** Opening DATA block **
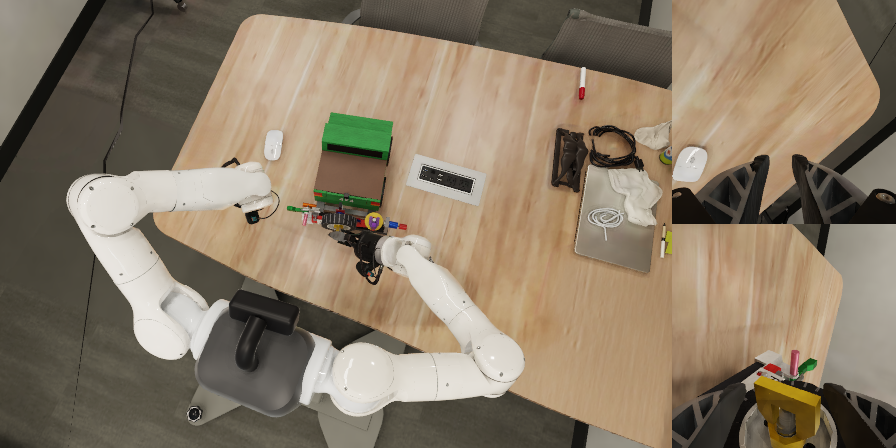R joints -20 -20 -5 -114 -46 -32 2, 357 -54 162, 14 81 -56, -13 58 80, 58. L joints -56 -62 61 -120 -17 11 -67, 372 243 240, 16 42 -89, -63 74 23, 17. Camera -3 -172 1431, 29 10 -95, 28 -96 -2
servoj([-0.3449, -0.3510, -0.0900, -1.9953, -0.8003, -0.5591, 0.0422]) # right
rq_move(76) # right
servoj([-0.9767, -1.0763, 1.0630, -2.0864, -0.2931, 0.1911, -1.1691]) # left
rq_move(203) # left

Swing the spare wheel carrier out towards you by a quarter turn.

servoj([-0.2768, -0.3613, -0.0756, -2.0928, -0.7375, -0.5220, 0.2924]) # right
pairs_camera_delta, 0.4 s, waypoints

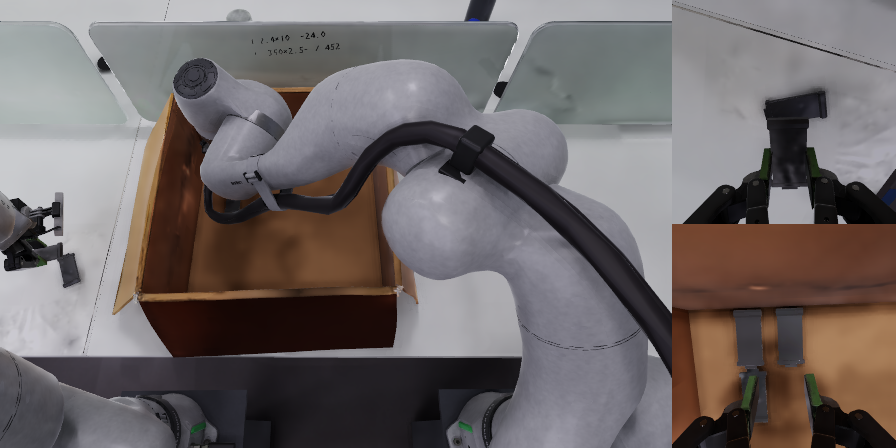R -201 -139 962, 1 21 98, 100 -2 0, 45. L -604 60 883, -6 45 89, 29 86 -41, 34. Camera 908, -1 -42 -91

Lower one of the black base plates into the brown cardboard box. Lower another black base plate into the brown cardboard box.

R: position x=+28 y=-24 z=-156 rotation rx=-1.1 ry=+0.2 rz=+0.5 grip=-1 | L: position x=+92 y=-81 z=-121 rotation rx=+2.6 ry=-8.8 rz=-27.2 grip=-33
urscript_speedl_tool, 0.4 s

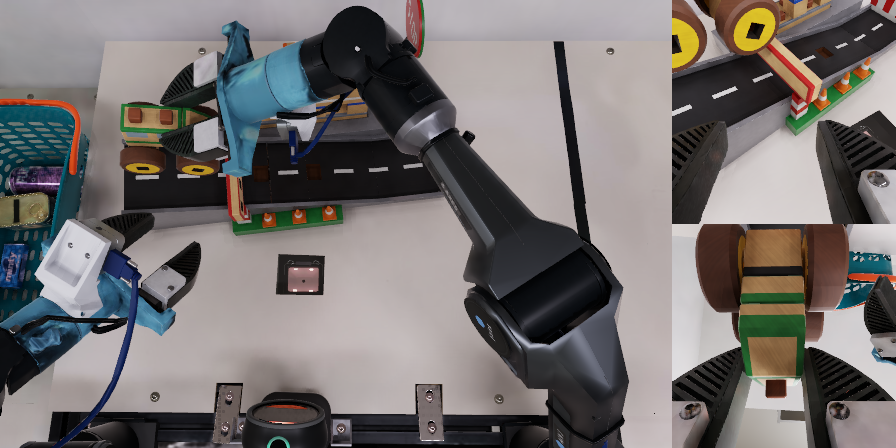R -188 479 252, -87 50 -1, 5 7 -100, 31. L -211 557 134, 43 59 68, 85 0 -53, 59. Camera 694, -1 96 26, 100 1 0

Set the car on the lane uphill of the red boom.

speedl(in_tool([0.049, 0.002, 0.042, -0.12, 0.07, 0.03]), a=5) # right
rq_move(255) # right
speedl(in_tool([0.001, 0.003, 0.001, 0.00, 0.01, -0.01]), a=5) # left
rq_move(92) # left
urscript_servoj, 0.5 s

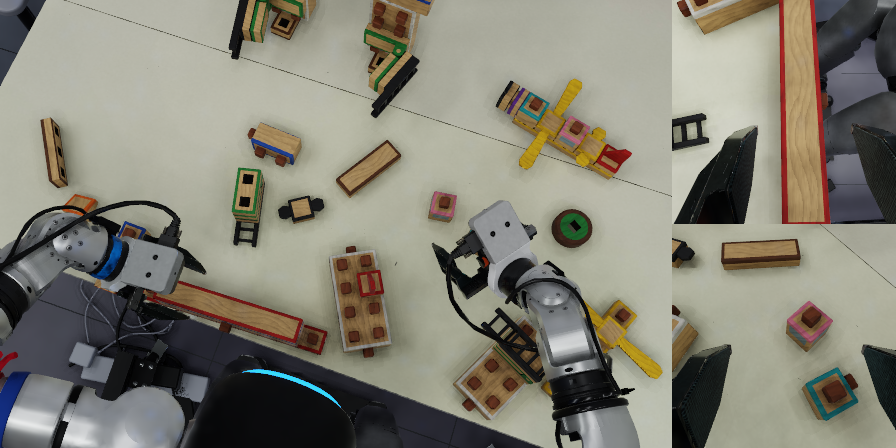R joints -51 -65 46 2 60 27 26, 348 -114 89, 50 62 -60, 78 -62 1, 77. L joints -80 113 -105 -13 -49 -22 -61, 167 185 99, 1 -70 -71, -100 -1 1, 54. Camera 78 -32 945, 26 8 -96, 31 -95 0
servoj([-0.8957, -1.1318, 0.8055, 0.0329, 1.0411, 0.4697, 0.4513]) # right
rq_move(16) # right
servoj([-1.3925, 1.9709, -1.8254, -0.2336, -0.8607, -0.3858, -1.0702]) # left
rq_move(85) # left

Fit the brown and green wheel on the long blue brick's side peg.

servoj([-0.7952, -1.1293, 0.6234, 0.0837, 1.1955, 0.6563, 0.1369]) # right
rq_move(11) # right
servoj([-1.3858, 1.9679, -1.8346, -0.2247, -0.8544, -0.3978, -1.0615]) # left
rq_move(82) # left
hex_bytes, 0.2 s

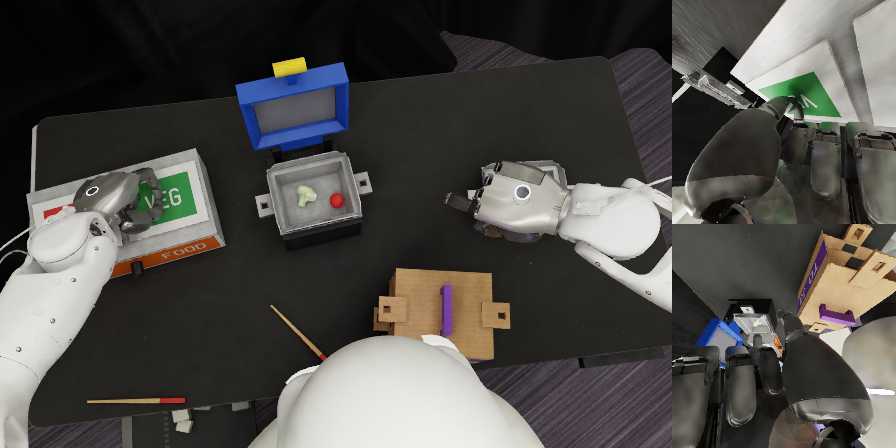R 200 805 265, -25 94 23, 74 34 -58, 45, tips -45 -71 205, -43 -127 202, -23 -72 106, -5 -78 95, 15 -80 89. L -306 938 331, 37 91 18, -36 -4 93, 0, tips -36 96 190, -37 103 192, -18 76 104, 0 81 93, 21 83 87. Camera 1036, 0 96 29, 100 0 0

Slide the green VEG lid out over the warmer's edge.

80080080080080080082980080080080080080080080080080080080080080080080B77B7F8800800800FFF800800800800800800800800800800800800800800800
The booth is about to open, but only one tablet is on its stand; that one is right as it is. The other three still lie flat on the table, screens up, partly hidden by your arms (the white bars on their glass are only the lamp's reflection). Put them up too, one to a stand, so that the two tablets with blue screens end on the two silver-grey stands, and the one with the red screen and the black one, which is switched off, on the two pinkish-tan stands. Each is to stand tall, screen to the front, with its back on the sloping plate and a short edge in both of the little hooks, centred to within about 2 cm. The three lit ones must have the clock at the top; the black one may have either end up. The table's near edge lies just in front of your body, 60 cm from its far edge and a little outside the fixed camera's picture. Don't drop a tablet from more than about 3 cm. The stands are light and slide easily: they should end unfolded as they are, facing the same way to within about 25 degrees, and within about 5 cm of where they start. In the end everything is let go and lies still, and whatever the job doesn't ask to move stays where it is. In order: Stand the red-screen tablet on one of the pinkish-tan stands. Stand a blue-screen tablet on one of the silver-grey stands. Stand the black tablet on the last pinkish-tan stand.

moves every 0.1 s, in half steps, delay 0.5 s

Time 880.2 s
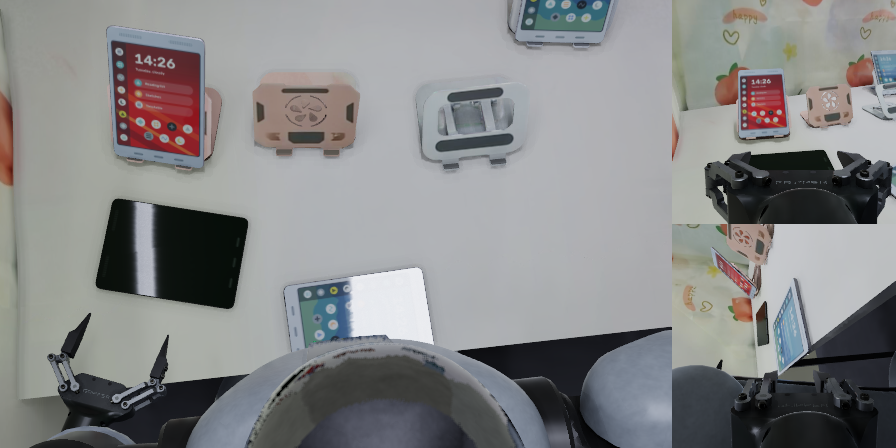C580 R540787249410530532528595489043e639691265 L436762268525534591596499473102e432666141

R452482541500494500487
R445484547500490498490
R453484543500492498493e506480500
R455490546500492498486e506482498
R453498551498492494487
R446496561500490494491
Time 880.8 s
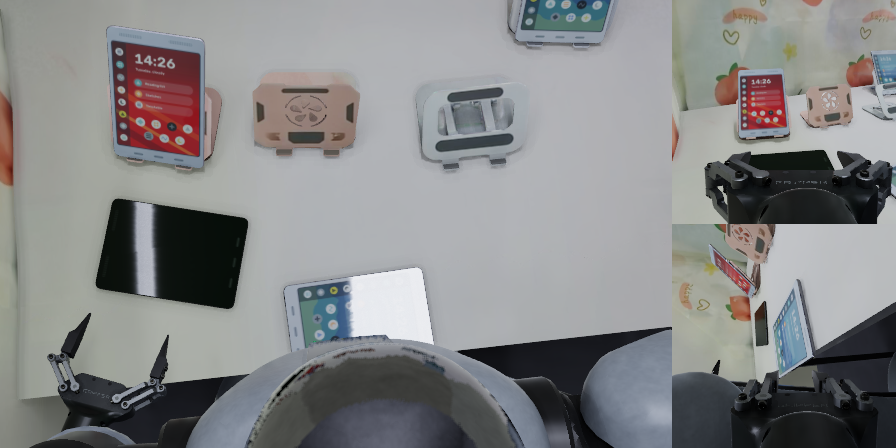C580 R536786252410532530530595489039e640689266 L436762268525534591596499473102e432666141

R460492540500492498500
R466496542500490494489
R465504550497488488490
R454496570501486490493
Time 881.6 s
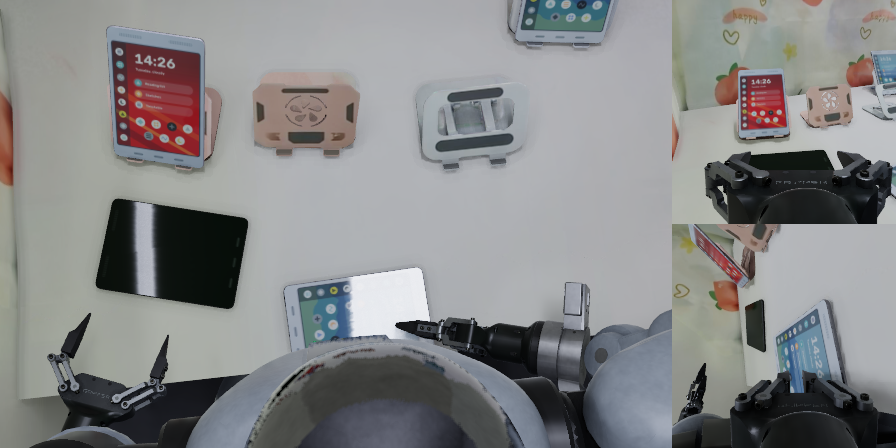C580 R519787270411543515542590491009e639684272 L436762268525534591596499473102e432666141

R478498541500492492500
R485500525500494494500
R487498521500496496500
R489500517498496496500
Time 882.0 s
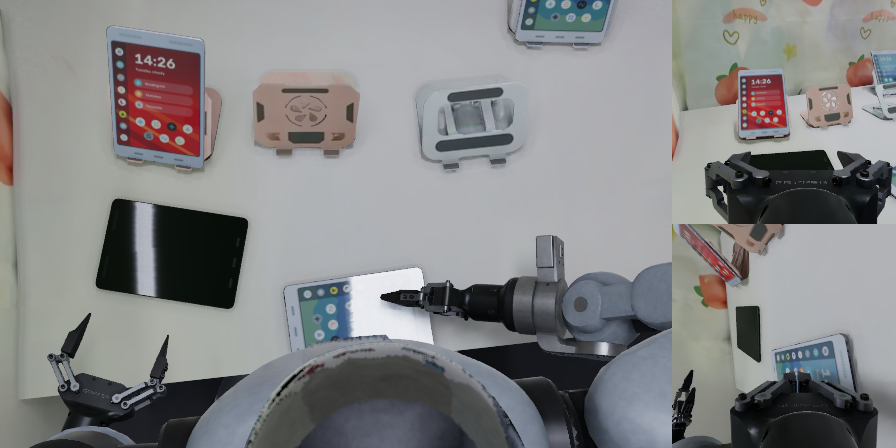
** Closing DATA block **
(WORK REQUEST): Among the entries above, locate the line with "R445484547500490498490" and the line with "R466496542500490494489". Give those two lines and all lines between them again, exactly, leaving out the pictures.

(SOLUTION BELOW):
R445484547500490498490
R453484543500492498493e506480500
R455490546500492498486e506482498
R453498551498492494487
R446496561500490494491
Time 880.8 s
C580 R536786252410532530530595489039e640689266 L436762268525534591596499473102e432666141

R460492540500492498500
R466496542500490494489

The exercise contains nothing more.